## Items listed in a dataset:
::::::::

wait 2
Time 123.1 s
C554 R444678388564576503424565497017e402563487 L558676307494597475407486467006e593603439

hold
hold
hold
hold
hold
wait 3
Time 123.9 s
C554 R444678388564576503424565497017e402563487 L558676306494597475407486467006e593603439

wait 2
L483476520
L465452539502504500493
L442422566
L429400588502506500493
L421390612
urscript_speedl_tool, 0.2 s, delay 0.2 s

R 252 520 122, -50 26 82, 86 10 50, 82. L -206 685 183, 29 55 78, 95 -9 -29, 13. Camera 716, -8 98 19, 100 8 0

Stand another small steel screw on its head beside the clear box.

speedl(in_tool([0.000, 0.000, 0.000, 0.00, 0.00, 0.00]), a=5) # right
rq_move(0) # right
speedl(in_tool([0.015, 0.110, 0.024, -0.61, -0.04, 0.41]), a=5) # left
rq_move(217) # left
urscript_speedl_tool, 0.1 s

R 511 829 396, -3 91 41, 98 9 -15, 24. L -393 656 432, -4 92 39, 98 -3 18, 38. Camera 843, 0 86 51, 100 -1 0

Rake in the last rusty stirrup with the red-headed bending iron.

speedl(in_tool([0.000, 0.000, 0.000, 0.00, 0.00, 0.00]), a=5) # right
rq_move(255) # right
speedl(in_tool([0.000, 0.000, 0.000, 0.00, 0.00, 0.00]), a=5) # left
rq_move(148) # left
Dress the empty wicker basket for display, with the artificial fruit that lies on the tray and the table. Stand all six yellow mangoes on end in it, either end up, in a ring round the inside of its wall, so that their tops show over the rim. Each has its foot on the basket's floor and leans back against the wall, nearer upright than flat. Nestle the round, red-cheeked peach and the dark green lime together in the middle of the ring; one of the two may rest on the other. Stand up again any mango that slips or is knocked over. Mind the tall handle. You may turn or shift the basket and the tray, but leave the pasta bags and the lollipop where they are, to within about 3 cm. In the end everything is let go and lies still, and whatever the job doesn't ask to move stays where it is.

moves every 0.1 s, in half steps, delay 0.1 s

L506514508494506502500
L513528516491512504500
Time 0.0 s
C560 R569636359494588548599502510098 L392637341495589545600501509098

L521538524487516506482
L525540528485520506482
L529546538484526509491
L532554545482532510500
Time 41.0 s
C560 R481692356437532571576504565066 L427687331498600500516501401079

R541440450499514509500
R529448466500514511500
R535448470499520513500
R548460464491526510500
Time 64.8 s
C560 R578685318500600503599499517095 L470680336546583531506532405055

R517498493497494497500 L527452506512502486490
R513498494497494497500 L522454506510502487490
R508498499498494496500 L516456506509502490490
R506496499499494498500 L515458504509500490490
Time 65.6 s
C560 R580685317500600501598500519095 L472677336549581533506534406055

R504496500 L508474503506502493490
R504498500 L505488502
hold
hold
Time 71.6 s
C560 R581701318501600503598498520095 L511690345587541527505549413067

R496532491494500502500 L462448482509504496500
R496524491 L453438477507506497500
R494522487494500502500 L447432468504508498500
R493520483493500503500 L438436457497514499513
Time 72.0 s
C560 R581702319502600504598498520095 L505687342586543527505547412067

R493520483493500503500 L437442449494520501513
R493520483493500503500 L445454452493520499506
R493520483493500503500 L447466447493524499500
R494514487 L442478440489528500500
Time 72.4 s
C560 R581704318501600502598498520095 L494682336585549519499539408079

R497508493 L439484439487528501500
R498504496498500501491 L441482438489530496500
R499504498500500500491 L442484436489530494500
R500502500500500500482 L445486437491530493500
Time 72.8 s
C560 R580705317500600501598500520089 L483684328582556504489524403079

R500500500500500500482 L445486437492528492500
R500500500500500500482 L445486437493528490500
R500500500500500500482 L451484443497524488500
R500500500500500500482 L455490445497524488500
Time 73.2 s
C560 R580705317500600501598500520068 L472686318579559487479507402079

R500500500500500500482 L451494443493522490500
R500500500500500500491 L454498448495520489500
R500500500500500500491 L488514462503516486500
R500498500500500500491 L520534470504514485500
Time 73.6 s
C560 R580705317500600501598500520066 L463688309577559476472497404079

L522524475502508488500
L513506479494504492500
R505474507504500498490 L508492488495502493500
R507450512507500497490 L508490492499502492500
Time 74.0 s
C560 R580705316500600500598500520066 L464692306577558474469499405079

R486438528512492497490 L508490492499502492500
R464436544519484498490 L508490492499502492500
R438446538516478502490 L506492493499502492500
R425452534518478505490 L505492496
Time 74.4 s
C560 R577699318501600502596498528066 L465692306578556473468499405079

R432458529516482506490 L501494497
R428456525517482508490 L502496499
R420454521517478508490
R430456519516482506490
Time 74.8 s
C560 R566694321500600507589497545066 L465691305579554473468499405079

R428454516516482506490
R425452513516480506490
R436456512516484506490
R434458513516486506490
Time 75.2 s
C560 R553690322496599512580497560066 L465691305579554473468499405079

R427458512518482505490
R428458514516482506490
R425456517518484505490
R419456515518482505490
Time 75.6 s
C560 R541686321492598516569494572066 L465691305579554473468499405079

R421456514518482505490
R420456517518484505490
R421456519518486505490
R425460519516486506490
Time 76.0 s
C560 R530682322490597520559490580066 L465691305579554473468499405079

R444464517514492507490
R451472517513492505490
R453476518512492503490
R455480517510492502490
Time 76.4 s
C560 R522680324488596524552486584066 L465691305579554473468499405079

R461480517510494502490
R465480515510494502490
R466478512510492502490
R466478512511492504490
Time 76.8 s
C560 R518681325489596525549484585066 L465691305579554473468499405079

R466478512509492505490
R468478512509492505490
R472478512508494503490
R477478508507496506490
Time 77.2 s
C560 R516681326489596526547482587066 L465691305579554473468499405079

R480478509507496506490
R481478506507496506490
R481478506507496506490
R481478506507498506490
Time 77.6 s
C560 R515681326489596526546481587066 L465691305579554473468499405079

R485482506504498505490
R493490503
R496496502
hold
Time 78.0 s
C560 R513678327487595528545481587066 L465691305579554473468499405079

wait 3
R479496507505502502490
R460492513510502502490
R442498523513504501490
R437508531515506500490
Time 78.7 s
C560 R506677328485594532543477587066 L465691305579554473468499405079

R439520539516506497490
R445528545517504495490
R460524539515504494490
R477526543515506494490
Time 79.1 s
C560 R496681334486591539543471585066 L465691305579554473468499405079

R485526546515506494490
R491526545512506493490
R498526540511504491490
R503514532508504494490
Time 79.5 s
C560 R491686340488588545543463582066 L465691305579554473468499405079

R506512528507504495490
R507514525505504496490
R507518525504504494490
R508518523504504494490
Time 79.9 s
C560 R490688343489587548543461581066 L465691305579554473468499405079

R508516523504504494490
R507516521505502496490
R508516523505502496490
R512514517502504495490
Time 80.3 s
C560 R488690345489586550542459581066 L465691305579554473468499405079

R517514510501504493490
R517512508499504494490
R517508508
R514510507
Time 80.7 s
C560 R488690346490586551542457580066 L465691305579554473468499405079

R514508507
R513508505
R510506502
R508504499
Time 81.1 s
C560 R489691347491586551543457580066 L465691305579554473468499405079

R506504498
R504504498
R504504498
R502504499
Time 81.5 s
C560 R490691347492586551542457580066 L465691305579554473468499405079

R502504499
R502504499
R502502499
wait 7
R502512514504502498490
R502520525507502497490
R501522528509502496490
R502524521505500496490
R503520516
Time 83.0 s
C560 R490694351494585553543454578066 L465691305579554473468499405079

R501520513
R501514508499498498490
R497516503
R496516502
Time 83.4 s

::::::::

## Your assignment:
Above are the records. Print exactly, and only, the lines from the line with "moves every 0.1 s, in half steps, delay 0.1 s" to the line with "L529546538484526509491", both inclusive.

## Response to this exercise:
moves every 0.1 s, in half steps, delay 0.1 s

L506514508494506502500
L513528516491512504500
Time 0.0 s
C560 R569636359494588548599502510098 L392637341495589545600501509098

L521538524487516506482
L525540528485520506482
L529546538484526509491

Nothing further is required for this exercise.